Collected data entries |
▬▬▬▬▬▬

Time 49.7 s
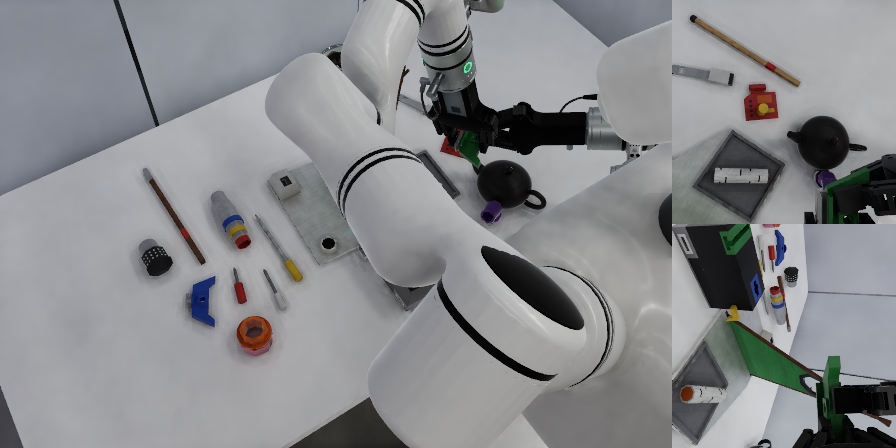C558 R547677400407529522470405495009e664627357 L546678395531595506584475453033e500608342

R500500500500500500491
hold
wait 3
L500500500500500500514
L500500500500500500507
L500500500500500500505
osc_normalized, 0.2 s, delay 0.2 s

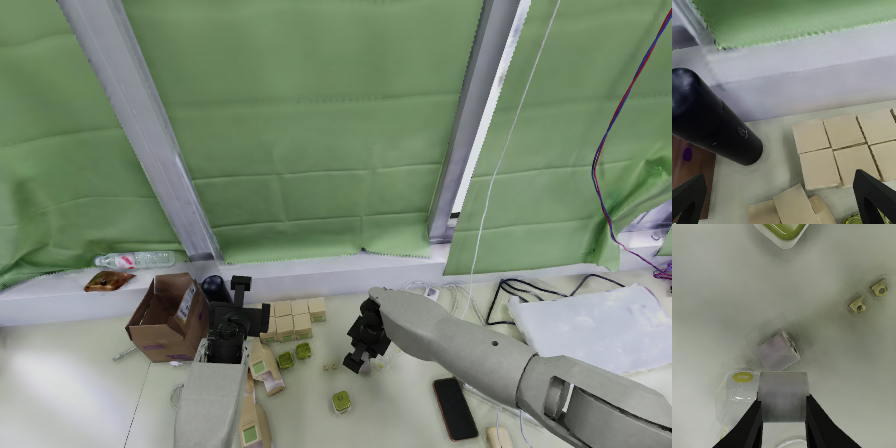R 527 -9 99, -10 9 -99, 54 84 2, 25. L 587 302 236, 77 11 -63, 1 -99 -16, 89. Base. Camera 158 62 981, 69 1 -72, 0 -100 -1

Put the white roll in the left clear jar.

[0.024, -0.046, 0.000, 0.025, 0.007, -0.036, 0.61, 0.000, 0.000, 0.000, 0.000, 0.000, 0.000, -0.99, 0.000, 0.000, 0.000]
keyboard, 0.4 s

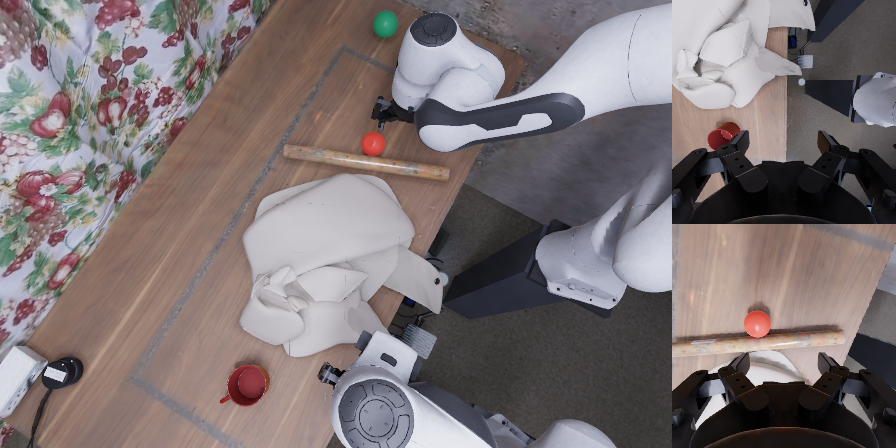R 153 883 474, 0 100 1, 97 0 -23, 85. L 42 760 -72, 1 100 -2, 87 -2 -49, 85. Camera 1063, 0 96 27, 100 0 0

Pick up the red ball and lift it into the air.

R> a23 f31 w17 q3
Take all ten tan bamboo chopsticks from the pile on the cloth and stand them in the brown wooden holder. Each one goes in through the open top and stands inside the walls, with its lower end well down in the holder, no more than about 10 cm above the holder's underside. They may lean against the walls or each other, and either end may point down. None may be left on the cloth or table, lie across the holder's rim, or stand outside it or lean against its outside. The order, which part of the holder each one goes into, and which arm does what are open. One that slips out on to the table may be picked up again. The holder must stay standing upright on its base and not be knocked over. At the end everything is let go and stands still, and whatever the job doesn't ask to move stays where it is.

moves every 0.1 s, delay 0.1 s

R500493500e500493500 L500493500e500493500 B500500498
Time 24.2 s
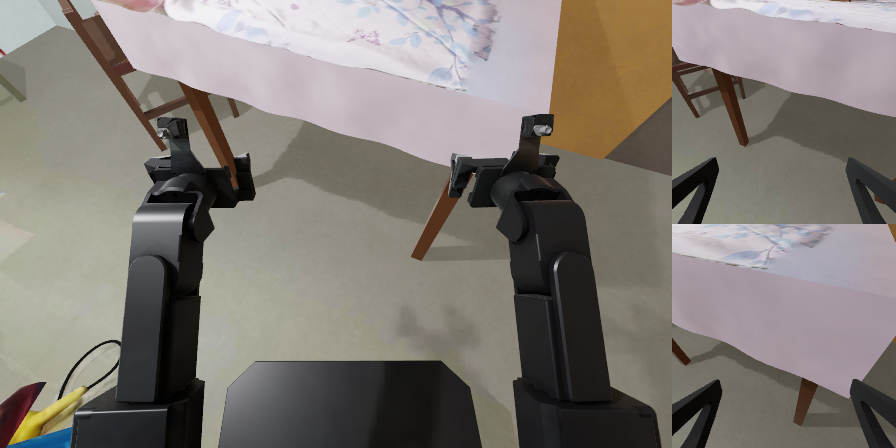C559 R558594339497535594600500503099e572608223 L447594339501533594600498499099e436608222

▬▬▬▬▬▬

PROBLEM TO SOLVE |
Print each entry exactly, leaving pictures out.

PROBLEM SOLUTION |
Time 49.7 s
C558 R547677400407529522470405495009e664627357 L546678395531595506584475453033e500608342

R500500500500500500491
hold
wait 3
L500500500500500500514
L500500500500500500507
L500500500500500500505
osc_normalized, 0.2 s, delay 0.2 s

R 527 -9 99, -10 9 -99, 54 84 2, 25. L 587 302 236, 77 11 -63, 1 -99 -16, 89. Base. Camera 158 62 981, 69 1 -72, 0 -100 -1

Put the white roll in the left clear jar.

[0.024, -0.046, 0.000, 0.025, 0.007, -0.036, 0.61, 0.000, 0.000, 0.000, 0.000, 0.000, 0.000, -0.99, 0.000, 0.000, 0.000]
keyboard, 0.4 s

R 153 883 474, 0 100 1, 97 0 -23, 85. L 42 760 -72, 1 100 -2, 87 -2 -49, 85. Camera 1063, 0 96 27, 100 0 0

Pick up the red ball and lift it into the air.

R> a23 f31 w17 q3
Take all ten tan bamboo chopsticks from the pile on the cloth and stand them in the brown wooden holder. Each one goes in through the open top and stands inside the walls, with its lower end well down in the holder, no more than about 10 cm above the holder's underside. They may lean against the walls or each other, and either end may point down. None may be left on the cloth or table, lie across the holder's rim, or stand outside it or lean against its outside. The order, which part of the holder each one goes into, and which arm does what are open. One that slips out on to the table may be picked up again. The holder must stay standing upright on its base and not be knocked over. At the end everything is let go and stands still, and whatever the job doesn't ask to move stays where it is.

moves every 0.1 s, delay 0.1 s

R500493500e500493500 L500493500e500493500 B500500498
Time 24.2 s
C559 R558594339497535594600500503099e572608223 L447594339501533594600498499099e436608222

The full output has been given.